1. Changements morphologiques et physiologiques

1.1. Liés à la surdité en général

Les changements observés après une perte auditive neurosensorielle sont plus importants que ceux générés par une perte de transmission (Tucci & Rubel, 1985 ; Moore et coll., 1989). La surdité profonde peut résulter en une dégénérescence complète des processus périphériques du ganglion spiral (Kohenen, 1965 ; Spoendlin, 1975; Terayama et coll., 1977 ; Otte et coll., 1978 ; Hinojosa et coll., 1987 ; Nadol et coll., 1989) qui est suivie d’une dégénérescence des neurones du ganglion (Webster & Webster, 1981 ; Spoendlin, 1984 ; Leake & Hradek, 1988 ; Shepherd & Javel, 1997 ; Hardie & Shepherd, 1999). L’étendue de la perte des neurones dans le ganglion va dépendre de facteurs tels que l’étiologie, la sévérité et la durée de la surdité (Nadol et coll., 1989). D’autres études ont montré des changements physiologiques et anatomiques dans les noyaux du tronc cérébral auditif (Niparko, 1997; Nordeen et coll., 1983 ; Heid, 1998). Leur activité métabolique va par exemple être réduite (Wong-Riley et coll., 1978 ; Durham et coll., 1989) et la taille des neurones du noyau cochléaire et du complexe olivaire supérieur être réduite (Powell & Erulkar, 1962). Cela se traduit par des seuils élevés, des latences prolongées et une réduction de l’amplitude des potentiels évoqués du tronc cérébral chez l’animal (Clopton & Glass, 1984 ; Zhou et coll., 1995 ; Shepherd & Javel, 1997). Ces effets seront d’autant plus importants que la surdité aura été longue (Hardie & Shepherd, 1999). À un niveau plus central, un déficit de l’activité synaptique dans le cortex auditif est observé (Kral et coll., 2000).

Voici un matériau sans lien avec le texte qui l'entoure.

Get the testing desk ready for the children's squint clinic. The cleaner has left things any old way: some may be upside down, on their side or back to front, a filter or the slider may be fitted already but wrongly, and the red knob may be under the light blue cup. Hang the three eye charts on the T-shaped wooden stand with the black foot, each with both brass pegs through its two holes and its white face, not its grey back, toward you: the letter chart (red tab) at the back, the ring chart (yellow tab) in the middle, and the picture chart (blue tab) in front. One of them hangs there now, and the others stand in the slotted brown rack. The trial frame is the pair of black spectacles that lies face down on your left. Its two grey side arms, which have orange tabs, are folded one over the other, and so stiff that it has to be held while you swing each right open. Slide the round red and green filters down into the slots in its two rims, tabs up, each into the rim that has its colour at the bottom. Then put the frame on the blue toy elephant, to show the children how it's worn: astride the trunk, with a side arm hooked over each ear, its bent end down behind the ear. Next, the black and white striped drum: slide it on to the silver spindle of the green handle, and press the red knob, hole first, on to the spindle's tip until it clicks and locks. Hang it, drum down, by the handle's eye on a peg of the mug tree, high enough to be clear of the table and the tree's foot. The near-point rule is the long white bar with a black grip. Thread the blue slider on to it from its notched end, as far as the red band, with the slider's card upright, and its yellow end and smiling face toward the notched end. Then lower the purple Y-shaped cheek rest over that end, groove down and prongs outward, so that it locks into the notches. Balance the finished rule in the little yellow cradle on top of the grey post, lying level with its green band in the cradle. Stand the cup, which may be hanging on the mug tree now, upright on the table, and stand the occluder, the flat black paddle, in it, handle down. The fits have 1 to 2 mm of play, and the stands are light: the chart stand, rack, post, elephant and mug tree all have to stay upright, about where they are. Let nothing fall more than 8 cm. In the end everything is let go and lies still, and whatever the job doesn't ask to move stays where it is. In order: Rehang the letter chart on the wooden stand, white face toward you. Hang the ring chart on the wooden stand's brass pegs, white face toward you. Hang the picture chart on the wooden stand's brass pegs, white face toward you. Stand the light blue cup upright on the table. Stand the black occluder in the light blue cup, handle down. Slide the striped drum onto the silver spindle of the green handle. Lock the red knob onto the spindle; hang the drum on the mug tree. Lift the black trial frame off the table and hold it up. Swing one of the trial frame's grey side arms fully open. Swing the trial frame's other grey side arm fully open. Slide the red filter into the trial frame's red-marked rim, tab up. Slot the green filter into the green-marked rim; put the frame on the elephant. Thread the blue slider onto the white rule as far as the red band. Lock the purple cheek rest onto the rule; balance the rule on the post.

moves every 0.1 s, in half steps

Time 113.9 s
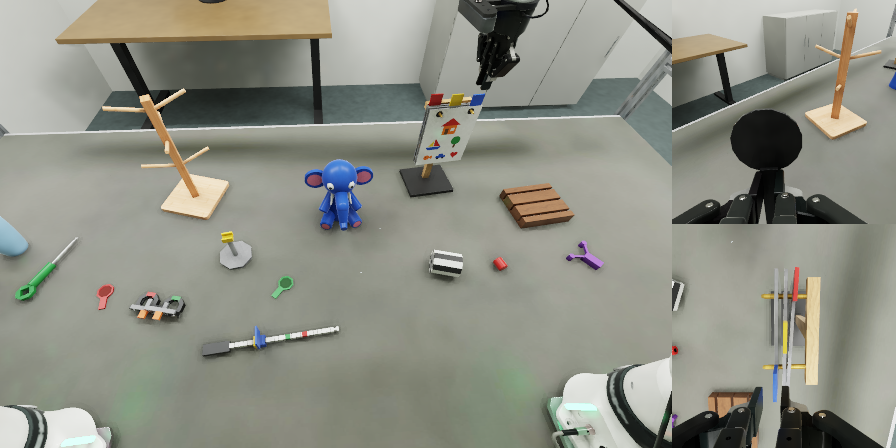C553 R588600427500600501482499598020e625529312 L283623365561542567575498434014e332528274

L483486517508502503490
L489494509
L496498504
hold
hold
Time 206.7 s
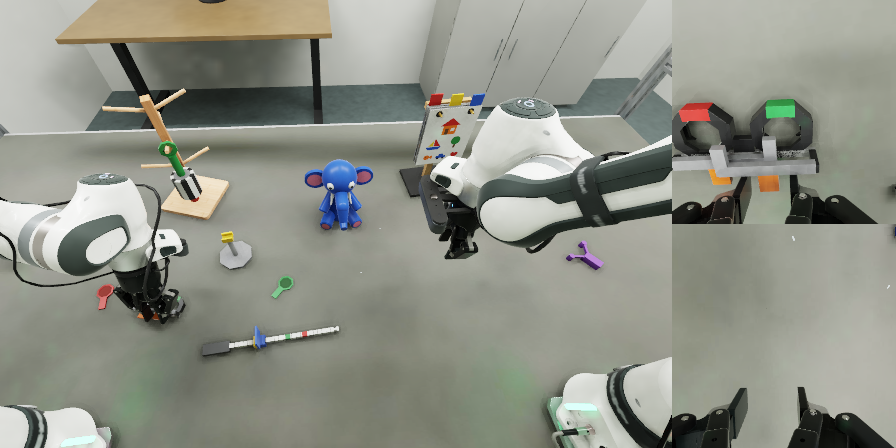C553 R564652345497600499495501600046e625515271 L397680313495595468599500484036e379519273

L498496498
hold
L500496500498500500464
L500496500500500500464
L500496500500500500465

Les effets de l’ablation cochléaire vont être plus importants si elle est faite avant la période critique (Moore, 1990). Des études chez la gerbille et la souris ont montré que l’ablation des cochlées ou le blocage de l’activité du nerf auditif entraînent une perte des neurones dans le noyau cochléaire (Tierney & Moore, 1997 ; Mostafapour et coll., 2002 ; Pasi & Rubel, 1989), ainsi qu’une diminution de la taille globale du noyau cochléaire (Trune, 1982) si l’ablation était effectuée avant l’apparition de l’audition. Ces résultats n’ont pas été retrouvés chez l’homme (pour revue : Hartmann & Kral, 2004). Dans le noyau cochléaire du chat sourd congénital, la quantité de ramifications et la densité des vésicules synaptiques sont moindres que chez l’animal normo-entendant (par ex., Ryugo et coll., 1998). Les noyaux du tronc cérébral ont moins de synapses et le colliculus inférieur est de plus petite taille chez les animaux que l’on rend sourds à la naissance (Hardie et coll., 1998 ; Hardie & Shepherd, 1999). Les seuils des PEEPs sont plus élevés chez le chat sourd congénital que chez le chat normo-entendant (Snyder et coll., 1991 ; Klinke et coll., 1999 ; Kral et coll., 2002). Cela n’est pas retrouvé chez le chat que l’on rend sourd à la naissance (Kral et coll., 2005) ce qui peut être dû au fait que la dégénérescence des cellules du ganglion spiral est moindre (Hardie & Shepherd, 1999).

Les modifications au niveau cortical peuvent se réaliser très rapidement. La courbe d’accord des neurones corticaux peut en effet s’élargir dans les 30 minutes qui suivent la perte auditive (Calford et coll., 1993 ; Snyder & Sinex, 2002). Certains des mécanismes sous-jacents de plasticité à court-terme exposés en introduction interviennent donc probablement dans un premier temps. Le recrutement d’une plus grande population neurale peut se produire à la suite d’une diminution de l’inhibition au niveau cortico-cortical (Jacobs & Donoghue, 1991). Les travaux de Rajan (1998) chez le chat ayant une perte auditive modérée montrent toutefois qu’un démasquage d’afférences latentes observé suite à une levée d’inhibition n’entraîne pas forcément de modification des cartes fréquentielles ou de changements synaptiques et dendritiques au niveau de connexions déjà existantes (Darian Smith & Gilbert, 1995). Les changements au niveau synaptique pourraient aussi être dus à une activité neuronale synchrone (potentialisation de type Hebbien, Diamond et coll., 1993) et à des connexions descendantes (feedbacks) modifiées (Krubitzer & Kaas, 1989).